Chi sono gli uomini e le donne che hai incontrato durante i tuoi reportage nel sud-est asiatico, quasi 20 anni dopo lo tsunami?
Poco più di un anno fa mi sono recato nell'isola di Koh Phayam, una piccola isola attaccata alla provincia di Ranong, in Thailandia, di fronte alla Birmania. Circa 500 abitanti, tailandesi, birmani e chaolay popolano quest'isola di 20 km². All'estremità dell'isola, dall'altra parte del fiume, vivono i Moken, un gruppo nomade originario dei mari dell'Asia. Cercavo questa comunità che ha il mare come casa. Un nativo che parlava un po' di inglese mi ha spiegato dove vivevano. In questo villaggio ho visto circa 150 persone: vivono ancora 45 famiglie e 50 bambini sotto i 15 anni.
In origine i Moken sono vagabondi del mare, zingari dell'oceano, “zingari” del mare aperto. Sono ottimi pescatori. Prima vivevano per molti mesi sulle loro barche kabang (ndr: tradizionali barche di legno), sbarcando solo per vendere il pescato, rifornirsi e tornare in mare. Quando iniziava il monsone, si rifugiavano sull'isola, lungo la costa. e trascorsero questo tempo a riparare le reti e le barche. Ma lo tsunami ha cambiato tutto: l’ondata ha ucciso quasi 5.400 persone in Thailandia. Non sappiamo quanti Moken risultano dispersi, ma molti sono morti, questo è certo.

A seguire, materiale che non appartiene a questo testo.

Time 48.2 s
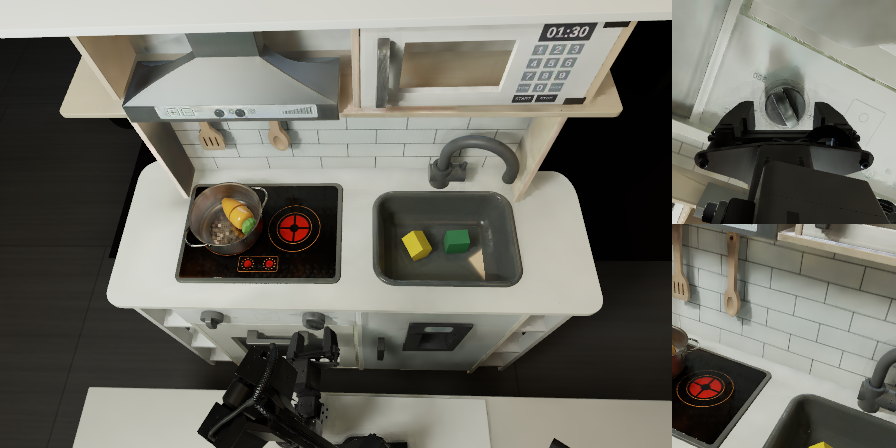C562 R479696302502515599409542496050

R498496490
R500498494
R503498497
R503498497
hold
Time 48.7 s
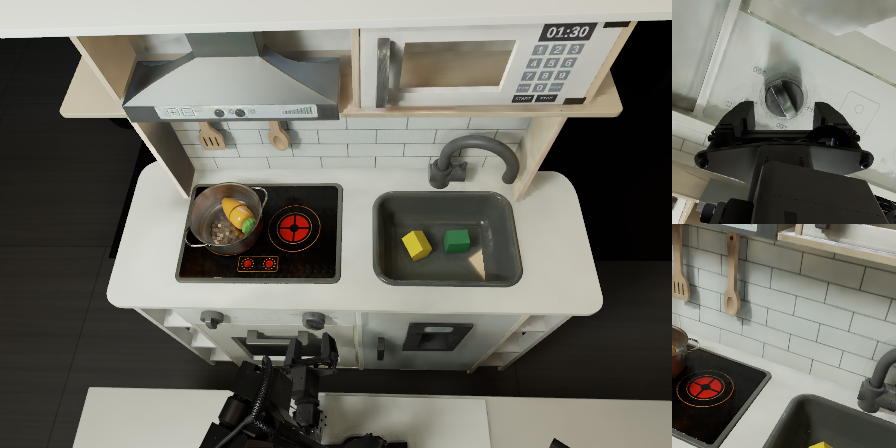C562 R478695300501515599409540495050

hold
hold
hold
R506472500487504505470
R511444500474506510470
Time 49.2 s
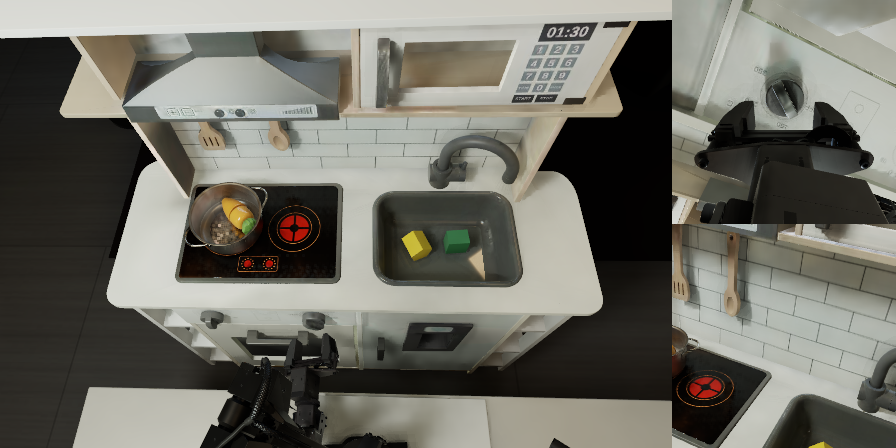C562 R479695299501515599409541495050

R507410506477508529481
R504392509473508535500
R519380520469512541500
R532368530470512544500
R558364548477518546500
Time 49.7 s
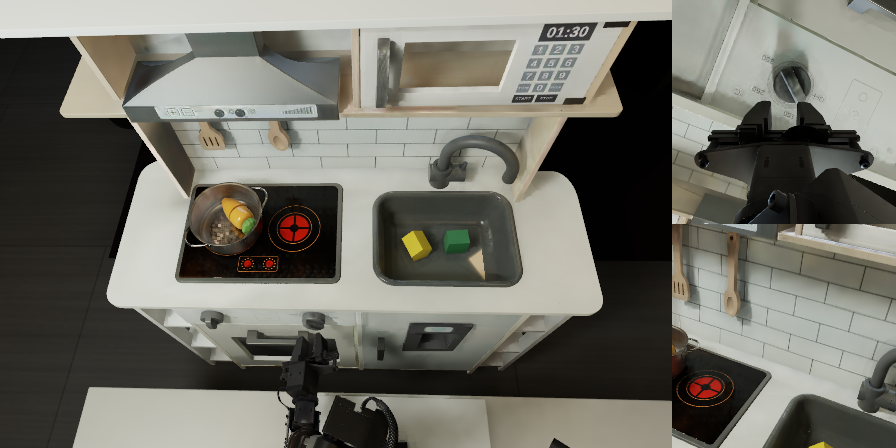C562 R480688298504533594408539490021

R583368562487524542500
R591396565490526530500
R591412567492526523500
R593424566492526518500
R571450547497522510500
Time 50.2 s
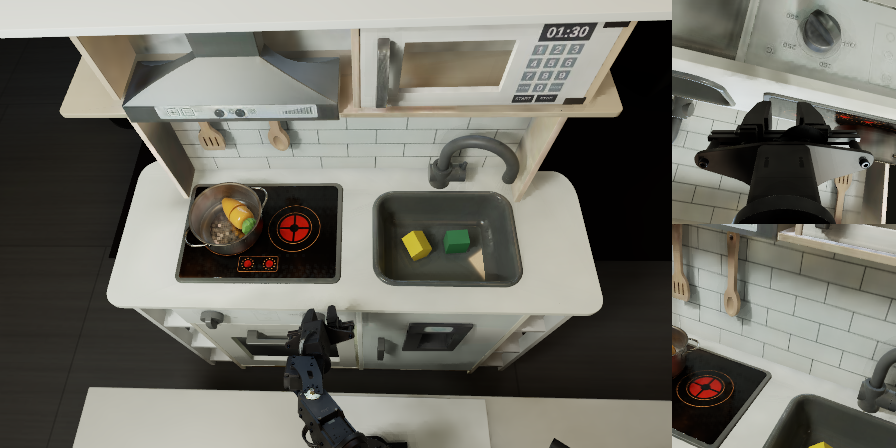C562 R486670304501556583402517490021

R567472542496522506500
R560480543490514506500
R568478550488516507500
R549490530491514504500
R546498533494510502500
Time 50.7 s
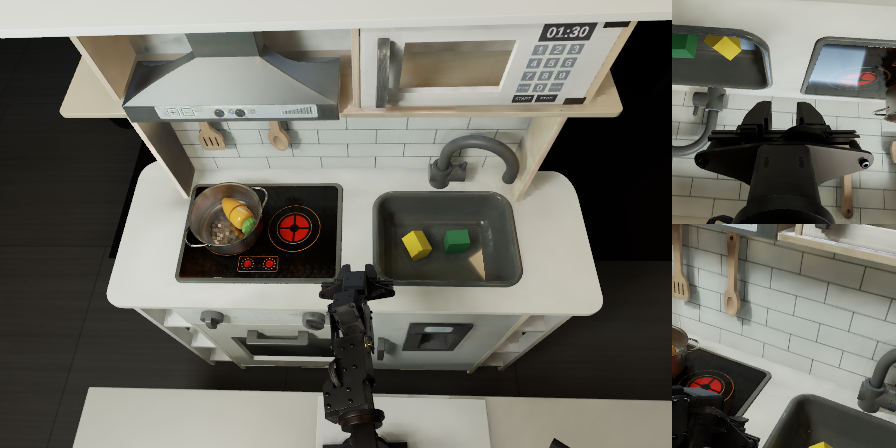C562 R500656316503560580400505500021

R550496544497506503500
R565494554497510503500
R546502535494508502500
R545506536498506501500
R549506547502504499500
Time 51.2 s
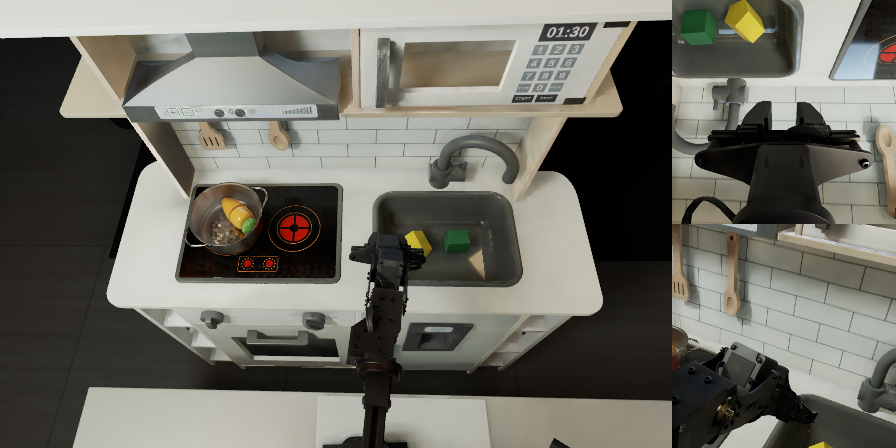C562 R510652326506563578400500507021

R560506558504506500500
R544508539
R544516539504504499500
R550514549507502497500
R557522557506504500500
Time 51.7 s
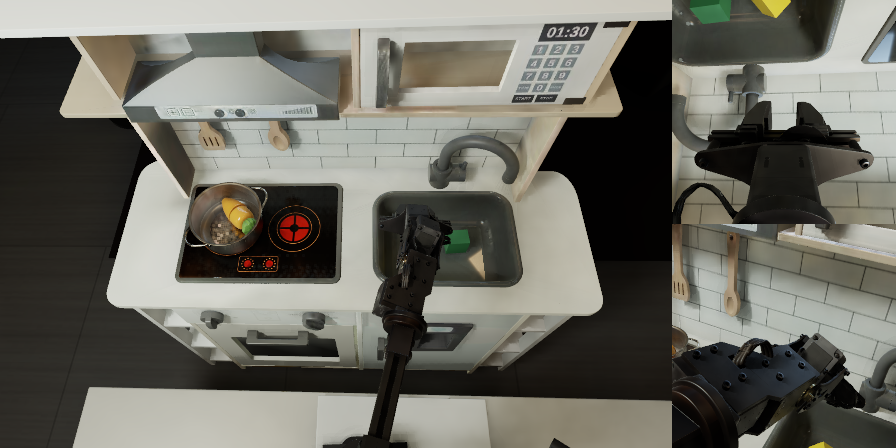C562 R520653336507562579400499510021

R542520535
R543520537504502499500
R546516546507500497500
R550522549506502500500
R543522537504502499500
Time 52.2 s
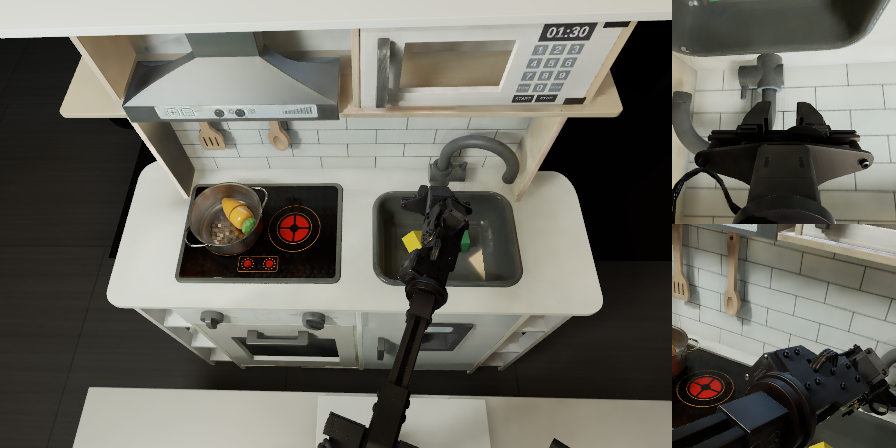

E persero anche le barche che erano le loro case.
Concretamente cosa hanno fatto dopo che è passata l'ondata del 26 dicembre 2004?
Hanno dovuto trovare “una grande roccia” per ripararsi, rifugiarsi… Lo tsunami ha quindi avuto l'effetto di farli stabilirsi su quest'isola di Koh Phayam. Perché sono ancora lì! Questo insediamento ha cambiato le loro vite poiché i giovani nati da allora non vogliono più diventare marinai. Prima vivevano sempre in mare, quindi non si ponevano la domanda. Tra i Moken eravamo marinai di padre in figlio. Ho visto ragazzi Moken con il cellulare che, evidentemente, non vedono più il loro futuro nel mare e nella pesca. Quindi lo tsunami ha cambiato il destino di queste popolazioni che rischiano l’estinzione. L'onda ha rotto almeno il loro legame con la pesca.

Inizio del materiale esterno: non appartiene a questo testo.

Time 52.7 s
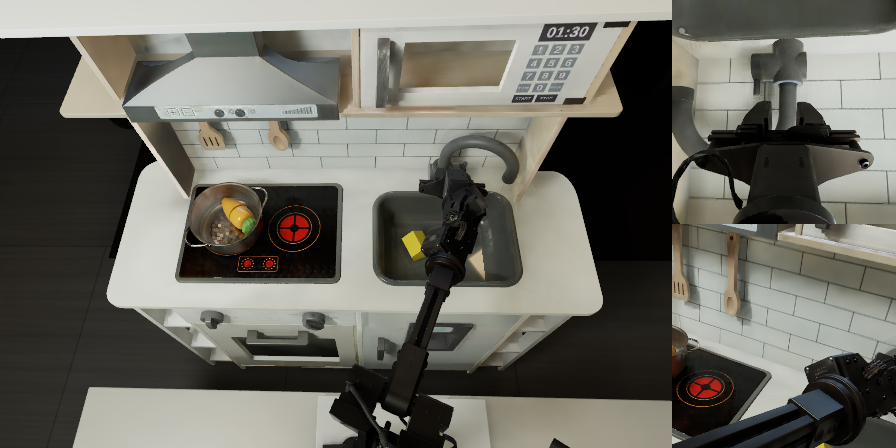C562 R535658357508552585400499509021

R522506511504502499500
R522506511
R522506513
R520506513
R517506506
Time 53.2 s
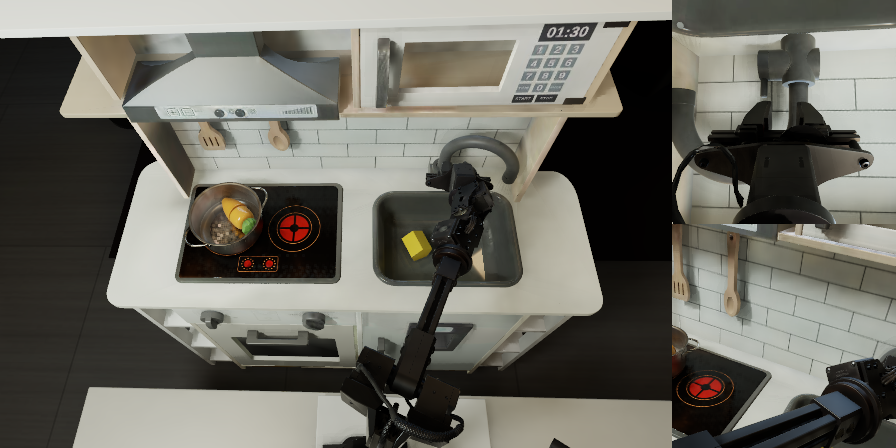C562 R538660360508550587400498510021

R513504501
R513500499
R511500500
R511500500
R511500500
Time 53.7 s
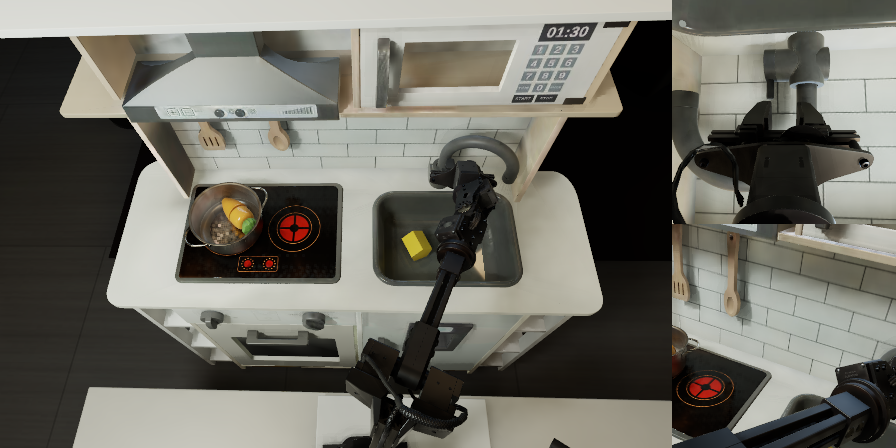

Continuano ancora a convivere con l’oceano?
Non riescono più a guadagnarsi da vivere dignitosamente grazie alla pesca perché, dopo lo tsunami, non sono stati in grado di ricostruire la loro flotta. E lì, in questi mari, la pesca è sotto il governo cinese, quindi, quando vogliono andare a pescare, hanno solo le loro piccolissime imbarcazioni di fronte alle grandi unità cinesi che dragano tutto sul loro cammino. Nell'indifferenza generale…
Le autorità si stanno ancora prendendo cura del loro destino?

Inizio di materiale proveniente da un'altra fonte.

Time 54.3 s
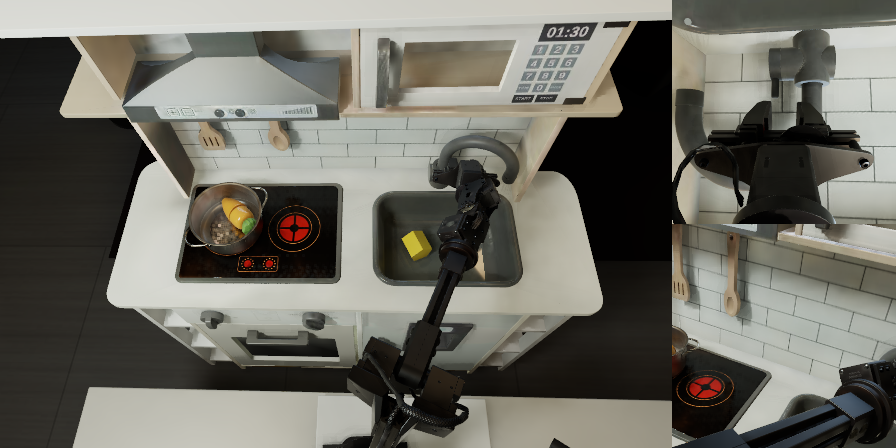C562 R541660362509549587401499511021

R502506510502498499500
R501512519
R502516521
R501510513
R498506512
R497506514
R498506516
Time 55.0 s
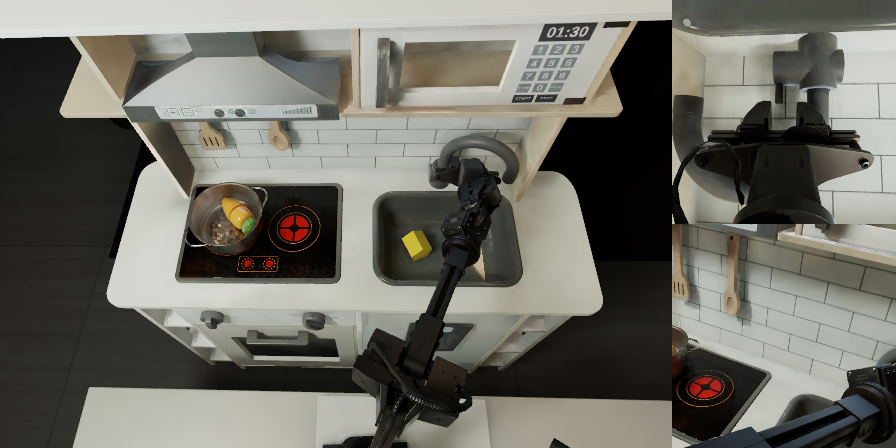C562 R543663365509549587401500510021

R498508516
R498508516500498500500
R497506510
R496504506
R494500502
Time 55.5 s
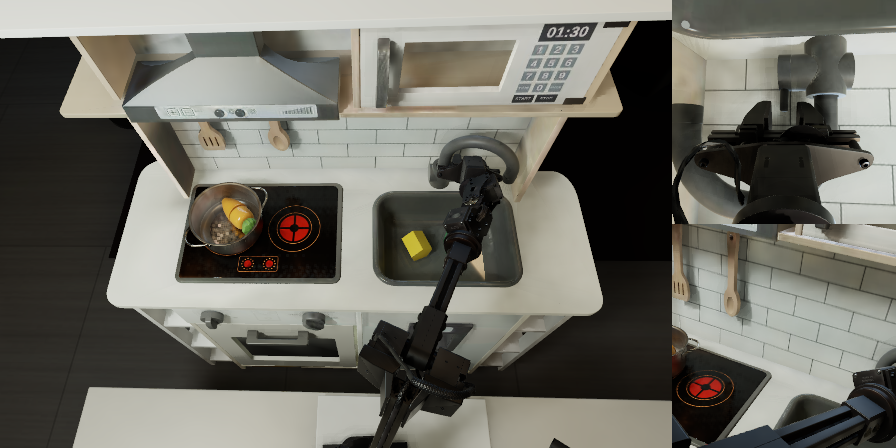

I Moken devono affrontare la mancanza di uno status di identità nazionale tailandese. Non hanno certificato di nascita poiché sono sempre stati nomadi del mare. L'accesso ai servizi a Koh Payam è sempre stato estremamente difficile. I bambini devono attraversare la foce del fiume durante l’alta marea su una zattera improvvisata per raggiungere la scuola. La generosità delle organizzazioni no-profit ha consentito la costruzione di un ponte di bambù nell’aprile 2021, ma da allora una tempesta ha distrutto questa costruzione. Per quanto riguarda il ponte di cemento che speravano, non è mai stato completato!
20 anni dopo lo tsunami, secondo te, il popolo Moken potrebbe scomparire?
Ci sono alcuni rari turisti che vengono al villaggio, il che può fornire un reddito aggiuntivo alle famiglie. Ma l’altro lato della medaglia è drammatico perché questo commercialismo distrugge la loro cultura. Il governo tailandese assicura che farà tutto il possibile per tutelare la loro tradizione ma… direi che è una questione da seguire. Spero che i diritti di questi Moken gettati lì dallo tsunami del 2004 vengano rispettati!